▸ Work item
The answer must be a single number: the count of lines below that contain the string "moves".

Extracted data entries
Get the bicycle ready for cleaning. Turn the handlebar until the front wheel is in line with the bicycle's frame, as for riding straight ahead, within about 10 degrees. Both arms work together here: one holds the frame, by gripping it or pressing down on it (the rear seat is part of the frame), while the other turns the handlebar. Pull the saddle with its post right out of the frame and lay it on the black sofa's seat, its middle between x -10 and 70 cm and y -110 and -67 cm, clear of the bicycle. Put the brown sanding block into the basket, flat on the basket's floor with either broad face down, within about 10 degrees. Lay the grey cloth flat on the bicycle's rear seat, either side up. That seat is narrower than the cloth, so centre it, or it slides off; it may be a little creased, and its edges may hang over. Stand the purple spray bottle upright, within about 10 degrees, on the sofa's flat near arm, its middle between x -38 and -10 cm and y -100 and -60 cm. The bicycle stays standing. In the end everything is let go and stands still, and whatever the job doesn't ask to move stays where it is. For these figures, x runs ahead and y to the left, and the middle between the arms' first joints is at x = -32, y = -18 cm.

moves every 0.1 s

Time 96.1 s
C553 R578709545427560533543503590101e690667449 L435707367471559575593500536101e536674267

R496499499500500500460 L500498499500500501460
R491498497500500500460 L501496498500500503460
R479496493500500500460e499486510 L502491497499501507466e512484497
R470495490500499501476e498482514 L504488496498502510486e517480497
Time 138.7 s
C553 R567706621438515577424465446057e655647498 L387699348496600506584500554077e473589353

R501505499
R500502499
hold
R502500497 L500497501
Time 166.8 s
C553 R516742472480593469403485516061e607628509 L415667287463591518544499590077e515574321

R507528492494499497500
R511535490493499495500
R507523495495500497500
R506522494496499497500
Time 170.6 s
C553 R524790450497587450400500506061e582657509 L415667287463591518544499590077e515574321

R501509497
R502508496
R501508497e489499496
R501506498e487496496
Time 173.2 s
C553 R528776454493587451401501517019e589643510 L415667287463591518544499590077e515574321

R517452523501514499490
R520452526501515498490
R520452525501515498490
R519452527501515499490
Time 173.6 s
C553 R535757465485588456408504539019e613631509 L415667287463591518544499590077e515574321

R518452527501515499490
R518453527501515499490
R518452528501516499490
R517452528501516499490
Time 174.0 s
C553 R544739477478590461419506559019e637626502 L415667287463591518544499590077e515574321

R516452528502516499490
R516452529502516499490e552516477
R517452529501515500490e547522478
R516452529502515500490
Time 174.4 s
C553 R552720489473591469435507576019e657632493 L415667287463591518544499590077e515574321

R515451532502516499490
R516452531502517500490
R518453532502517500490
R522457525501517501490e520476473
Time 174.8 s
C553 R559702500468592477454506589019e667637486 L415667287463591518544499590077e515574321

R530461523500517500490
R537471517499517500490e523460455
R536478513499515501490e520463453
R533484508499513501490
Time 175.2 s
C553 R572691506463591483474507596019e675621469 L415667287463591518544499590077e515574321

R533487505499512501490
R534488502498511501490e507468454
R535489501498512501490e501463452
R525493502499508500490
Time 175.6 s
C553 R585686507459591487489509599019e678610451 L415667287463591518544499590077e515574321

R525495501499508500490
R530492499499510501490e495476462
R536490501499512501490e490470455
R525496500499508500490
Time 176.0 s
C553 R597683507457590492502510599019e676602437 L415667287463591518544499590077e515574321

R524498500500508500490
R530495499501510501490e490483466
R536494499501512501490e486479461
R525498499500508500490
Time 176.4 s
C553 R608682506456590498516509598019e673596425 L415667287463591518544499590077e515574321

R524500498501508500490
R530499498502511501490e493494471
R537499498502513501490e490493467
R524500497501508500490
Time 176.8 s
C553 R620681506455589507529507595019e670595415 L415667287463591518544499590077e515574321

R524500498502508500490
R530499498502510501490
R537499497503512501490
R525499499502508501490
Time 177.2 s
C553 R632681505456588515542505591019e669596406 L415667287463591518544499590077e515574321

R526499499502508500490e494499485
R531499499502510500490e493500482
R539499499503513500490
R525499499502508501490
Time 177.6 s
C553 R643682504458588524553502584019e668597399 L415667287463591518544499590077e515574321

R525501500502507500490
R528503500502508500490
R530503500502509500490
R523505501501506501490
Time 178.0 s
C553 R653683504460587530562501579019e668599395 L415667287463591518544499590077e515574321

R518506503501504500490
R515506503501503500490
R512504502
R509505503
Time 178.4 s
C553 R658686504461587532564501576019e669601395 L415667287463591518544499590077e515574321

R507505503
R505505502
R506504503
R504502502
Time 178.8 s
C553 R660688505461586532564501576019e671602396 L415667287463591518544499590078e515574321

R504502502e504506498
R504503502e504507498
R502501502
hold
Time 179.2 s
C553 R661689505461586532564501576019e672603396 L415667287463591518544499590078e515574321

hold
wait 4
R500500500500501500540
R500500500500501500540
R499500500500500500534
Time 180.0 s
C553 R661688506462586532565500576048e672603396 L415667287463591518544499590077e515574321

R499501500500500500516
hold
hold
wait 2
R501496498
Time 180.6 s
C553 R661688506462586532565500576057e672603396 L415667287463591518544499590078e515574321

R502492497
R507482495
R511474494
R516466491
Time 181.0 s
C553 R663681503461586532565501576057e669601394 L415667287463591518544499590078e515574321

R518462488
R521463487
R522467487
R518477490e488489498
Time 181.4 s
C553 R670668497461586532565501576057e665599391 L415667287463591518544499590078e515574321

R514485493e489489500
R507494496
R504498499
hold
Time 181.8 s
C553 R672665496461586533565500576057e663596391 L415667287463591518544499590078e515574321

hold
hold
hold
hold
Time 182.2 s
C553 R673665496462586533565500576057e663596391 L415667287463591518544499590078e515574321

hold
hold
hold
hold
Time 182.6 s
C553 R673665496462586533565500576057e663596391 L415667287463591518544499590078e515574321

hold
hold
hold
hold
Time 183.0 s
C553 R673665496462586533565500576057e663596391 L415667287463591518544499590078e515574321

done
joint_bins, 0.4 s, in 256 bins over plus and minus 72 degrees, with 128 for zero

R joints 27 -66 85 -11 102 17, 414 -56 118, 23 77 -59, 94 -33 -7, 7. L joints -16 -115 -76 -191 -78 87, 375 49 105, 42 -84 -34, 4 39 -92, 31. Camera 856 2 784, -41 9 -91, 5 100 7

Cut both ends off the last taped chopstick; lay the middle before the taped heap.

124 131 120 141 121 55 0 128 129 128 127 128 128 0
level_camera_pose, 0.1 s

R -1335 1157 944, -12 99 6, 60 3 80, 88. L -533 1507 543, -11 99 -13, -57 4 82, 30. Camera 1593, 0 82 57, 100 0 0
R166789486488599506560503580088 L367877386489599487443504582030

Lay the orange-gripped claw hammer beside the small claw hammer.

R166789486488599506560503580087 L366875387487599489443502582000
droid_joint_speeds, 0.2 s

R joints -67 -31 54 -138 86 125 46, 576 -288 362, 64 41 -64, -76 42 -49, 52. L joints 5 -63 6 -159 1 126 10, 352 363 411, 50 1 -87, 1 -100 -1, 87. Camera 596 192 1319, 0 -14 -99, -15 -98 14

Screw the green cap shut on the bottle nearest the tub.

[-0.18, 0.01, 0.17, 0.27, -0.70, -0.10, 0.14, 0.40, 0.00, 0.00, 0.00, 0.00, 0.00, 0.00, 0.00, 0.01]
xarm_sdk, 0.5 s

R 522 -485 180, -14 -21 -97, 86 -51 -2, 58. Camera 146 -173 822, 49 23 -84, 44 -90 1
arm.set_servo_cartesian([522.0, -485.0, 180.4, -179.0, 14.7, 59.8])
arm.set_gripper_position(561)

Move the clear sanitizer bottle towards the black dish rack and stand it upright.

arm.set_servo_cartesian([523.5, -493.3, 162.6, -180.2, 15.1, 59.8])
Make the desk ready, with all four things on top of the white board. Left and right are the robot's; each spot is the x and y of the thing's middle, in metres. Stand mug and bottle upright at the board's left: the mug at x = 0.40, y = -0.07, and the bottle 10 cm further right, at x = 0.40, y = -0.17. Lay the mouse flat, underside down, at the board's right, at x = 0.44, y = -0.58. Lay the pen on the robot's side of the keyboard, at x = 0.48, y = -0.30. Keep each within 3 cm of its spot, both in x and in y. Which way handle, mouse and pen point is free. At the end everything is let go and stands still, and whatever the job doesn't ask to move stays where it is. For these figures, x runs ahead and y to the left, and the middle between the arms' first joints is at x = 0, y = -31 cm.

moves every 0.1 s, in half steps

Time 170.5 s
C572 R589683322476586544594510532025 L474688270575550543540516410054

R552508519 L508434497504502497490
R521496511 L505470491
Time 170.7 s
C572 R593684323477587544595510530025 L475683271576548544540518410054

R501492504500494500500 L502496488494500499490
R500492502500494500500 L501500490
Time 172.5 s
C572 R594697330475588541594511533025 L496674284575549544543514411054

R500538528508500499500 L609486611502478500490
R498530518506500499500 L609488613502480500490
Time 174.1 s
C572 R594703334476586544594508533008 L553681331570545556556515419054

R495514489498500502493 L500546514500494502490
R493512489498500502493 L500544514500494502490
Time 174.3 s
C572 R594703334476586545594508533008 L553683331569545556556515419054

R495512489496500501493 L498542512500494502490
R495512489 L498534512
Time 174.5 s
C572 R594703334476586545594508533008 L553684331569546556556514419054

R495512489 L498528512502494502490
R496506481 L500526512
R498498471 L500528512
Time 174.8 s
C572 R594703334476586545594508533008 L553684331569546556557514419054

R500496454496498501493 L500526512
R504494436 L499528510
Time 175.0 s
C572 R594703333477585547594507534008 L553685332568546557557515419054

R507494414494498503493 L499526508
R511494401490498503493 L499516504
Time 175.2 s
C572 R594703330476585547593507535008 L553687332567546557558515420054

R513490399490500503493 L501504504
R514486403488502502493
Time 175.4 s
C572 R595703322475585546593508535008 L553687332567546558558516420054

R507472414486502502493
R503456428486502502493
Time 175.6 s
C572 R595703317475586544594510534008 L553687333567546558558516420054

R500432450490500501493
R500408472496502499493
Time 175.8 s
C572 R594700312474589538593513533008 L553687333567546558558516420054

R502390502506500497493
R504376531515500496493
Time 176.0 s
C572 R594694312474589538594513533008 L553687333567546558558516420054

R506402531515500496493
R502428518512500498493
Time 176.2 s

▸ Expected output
2